Dusseldorf appeals court narrowly avoids divergent outcomes in Via v. TCL patent cases concerning Sisvel v. Haier FRAND defense, deems TCL unwilling either way

There are two key reasons for which cases with overlapping issues get consolidated in the U.S. (if necessary, this may even involve a venue transfer). The first one is that divergent decisions are highly undesirable. The second is efficiency (for the court and the parties). Not so in Germany, where each patent is litigated separately unless two or more patents are from the same patent family. Inconsistent rulings by German courts are possible for another reason: judges aren't bound by precedent (no stare decisis etc.).

With respect to standard-essential patents (SEPs), there was a period of a few months during which one patent litigation division of the Mannheim Regional Court--the Second Civil Chamber under Presiding Judge Dr. Holger Kircher--applied EU case law (Huawei v. ZTE) differently from the other--the Seventh Civil Chamber under Presiding Judge Dr. Peter Tochtermann. I declared myself in agreement with the latter, but then came the first of two Sisvel v. Haier decisions by the Federal Court of Justice, and Judge Kircher as well as his colleagues in Munich "won."

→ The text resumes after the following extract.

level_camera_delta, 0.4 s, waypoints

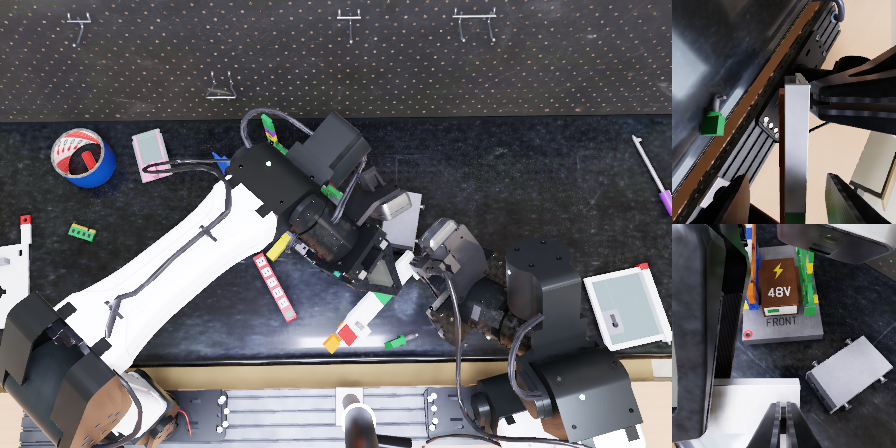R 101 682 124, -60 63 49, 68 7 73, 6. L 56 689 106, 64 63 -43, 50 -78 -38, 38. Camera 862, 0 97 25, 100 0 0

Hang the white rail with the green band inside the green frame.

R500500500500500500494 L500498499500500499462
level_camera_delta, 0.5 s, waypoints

There still was--and maybe even is--a pocket of resistance to Sisvel v. Haier in Dusseldorf. Judge Dr. Thomas Kuehnen ("Kühnen" in German), who presides over one of two patent-specialized divisions of the Dusseldorf Higher Regional Court (regional appeals court), made no secret of his disagreement with Sisvel v. Haier, and Judge Sabine Klepsch, who presides over one of three patent-specialized divisions of the lower Dusseldorf court, made a preliminary reference to the European Court of Justice in Nokia v. Daimler one part of which effectively called into question the Sisvel v. Haier approach to the FRAND defense. But Nokia and Daimler settled (by now, another car maker has taken taken a vehicle-level license from Nokia, like Daimler but without litigation). The preliminary reference was inevitably withdrawn. And earlier this month, Judge Dr. Daniel Voss ("Voß" in German), who presides over another patent-specialized division of the lower Dusseldorf court, appeared to be speaking on his entire court's behalf when he said at a top-notch Mannheim conference that they wouldn't seek a review of Sisvel v. Haier by the ECJ anymore.

But is there a possibility of the Dusseldorf appeals court at some point challenging Sisvel v. Haier by way of a request for a preliminary ECJ ruling? I'd be extremely surprised if such a preliimnary reference came from the appellate division under Presiding Judge Ulrike Voß ("Voss" in German, and to my knowledge the various "Vosses" in the German patent judiciary are from different families). About Presiding Judge Dr. Kuehnen I'm not so sure. He's always considered himself smarter and more qualified than the patent-specialized division of the Federal Court of Justice. His book on German patent infringement proceedings is cited over and over--it's almost as influential in German patent law as Areeda/Hovenkamp is in U.S. antitrust law.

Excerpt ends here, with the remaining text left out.